It was time to stop the rot. After opening with three successive defeats, Gordon Smith converted a penalty as relieved Brighton under Jimmy Melia picked up a very welcome 1-0 victory against Derby County at the Goldstone in September 1983.
At the time, the Rams had seasoned players of the calibre of Roy McFarland, Archie Gemmill and John Robertson. However, they were all past their best. County were managed by ex-Albion boss Peter Taylor, who had returned to the Baseball Ground in November 1982, having ended his long partnership with Brian Clough by quitting Nottingham Forest six months previously. Together, Clough and Taylor had shocked the world by leading the Midlands side to the League Championship in 1972. However, going it along a decade later, Taylor struggled, although he did put one over Ol’ Big ‘Ead when the Rams beat Forest in the FA Cup in January 1983.
By the return match between Derby and Brighton at the Baseball Ground in March 1984, County were on their way towards Division Three and Taylor heading towards the sack.
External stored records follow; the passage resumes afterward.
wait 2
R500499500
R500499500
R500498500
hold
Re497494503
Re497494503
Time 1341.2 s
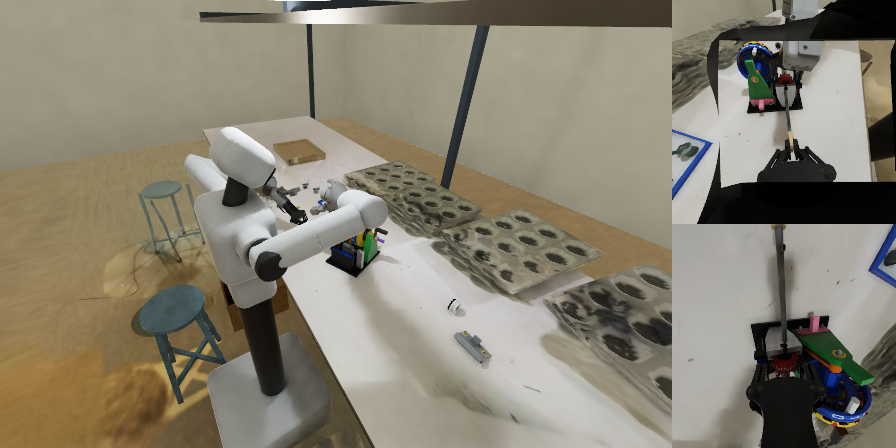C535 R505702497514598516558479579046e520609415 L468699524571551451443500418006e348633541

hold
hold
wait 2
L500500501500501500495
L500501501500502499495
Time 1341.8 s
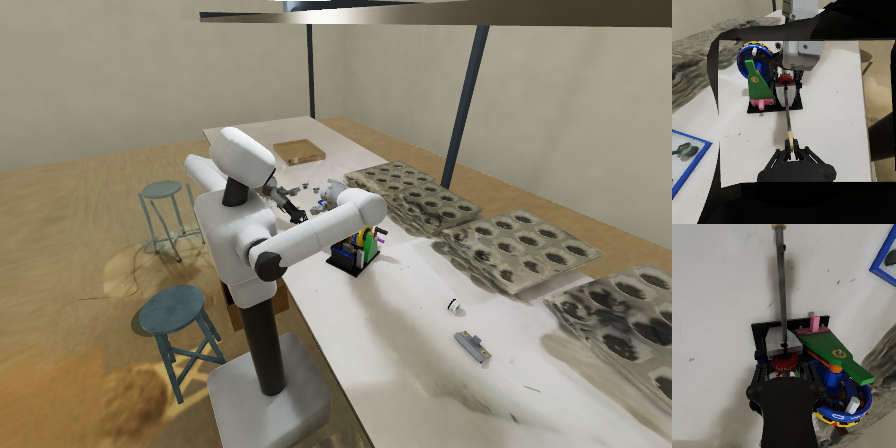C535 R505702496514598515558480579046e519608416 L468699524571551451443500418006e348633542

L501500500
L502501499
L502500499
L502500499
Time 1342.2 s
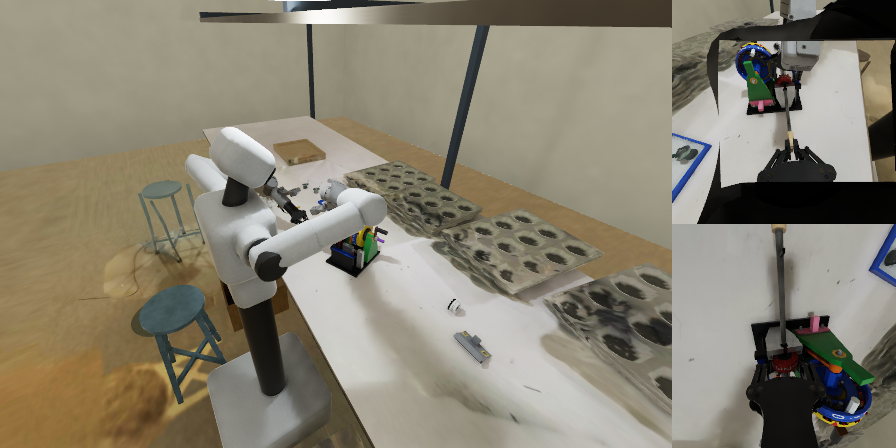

Helping them on their way was the Rams’ emphatic defeat to Cattlin’s Brighton side. Here’s how John Vinicombe of the Evening Argus reported it at the time:
Chris Cattlin’s rebuilding programme, aimed at promotion next season, continued apace at crisis-ridden Derby.
A wholly satisfying 3-0 victory also stilled any criticism at selling Steve Foster and Tony Grealish. Dissenting voices, always a minority, must now be faint echoes in the light of this latest performance.
Displays like this beat out Cattlin’s promise that the last two and half months of the campaign will not be allowed to peter out.
Amazingly, Peter Taylor axed four key players, including skipper Archie Gemmill and, before Gordon Smith scored the third and best goal of the match after 75 minutes, the Baseball Ground was a scene of bitter rancour.
Peter Taylor, who with Brian Clough, threw Albion a precious lifeline a decade ago, is himself in need of rescue.
Second from bottom, this grad old club, a founder member of the Football League, face relegation to the Third Division for only the second time, in their centenary year as well as today’s Inland Revenue winding-up petition in the High Court.
Perhaps Robert Maxwell will save Derby after all, but the prospect of charing a Third Division club cannot be that attractive. If he were to pay the preferential creditors in full, Derby could be had for under £1m.
Vinicombe blamed Derby’s poor financial affairs on poor housekeeping and contends that Brighton will never suffer such problems under Chris Cattlin, whose financial acumen was being demonstrated by his opposition to long-term contracts and the sale of senior players. Their opponents had the look of a veterans’ side, with Kenny Burns and Dave Watson also recruited to fight Derby’s relegation battle. Of the Rams, Vinicombe wrote:
Derby, this time shorn of not only Gemmill, but Paul Futcher who says he never want to play for Taylor again, John Robertson and Steve Cherry, had only endeavour to offer.
This is really only a polite way of saying their football was nothing but kick and rush, but there was a moment in the first half when the game might have gone their way.
That is did not was entirely due to Perry Digweed rectifying Willie Young’s mistake and preventing a certain goal by Bobby Davison. Digweed smothered the ball at Davison’s feet after Willie’s ill-timed pass back, and a few minutes’ later, when there didn’t appear to be a call, collecting one of Eric Young’s size 11 boots in the face.
For at least ten seconds, Digweed didn’t know what time of day it was. This was his first game for Cattlin, and only re-affirmed the manager’s high opinion of his second-string keeper.
Brighton took the lead on 54 minutes when Alan Young’s header found Steve Penney. The Ballymena-born winger turned Steve Buckle inside out and finished off the far post just as goalie Yakka Banovic tried to close the angle.
Striker Alan Young turned from provider to goalscorer eight minutes later, latching onto Gary Howlett’s pass to fire the ball home off Banovic’s foot.
Finally, Gordon Smith wrapped up the match with his last ever goals for the Seagulls, and it was a good one too. Danny Wilson caught ex-England defender Dave Watson at sixes and sevens and fed the Scotsman who rifled the ball into the roof of the net.
At the end of the season, Brighton finished ninth and Derby in 20th. However, it was a brief stay in the Third Division for the Rams and they returned to the Second Division in 1986 under the canny leadership of Arthur Cox.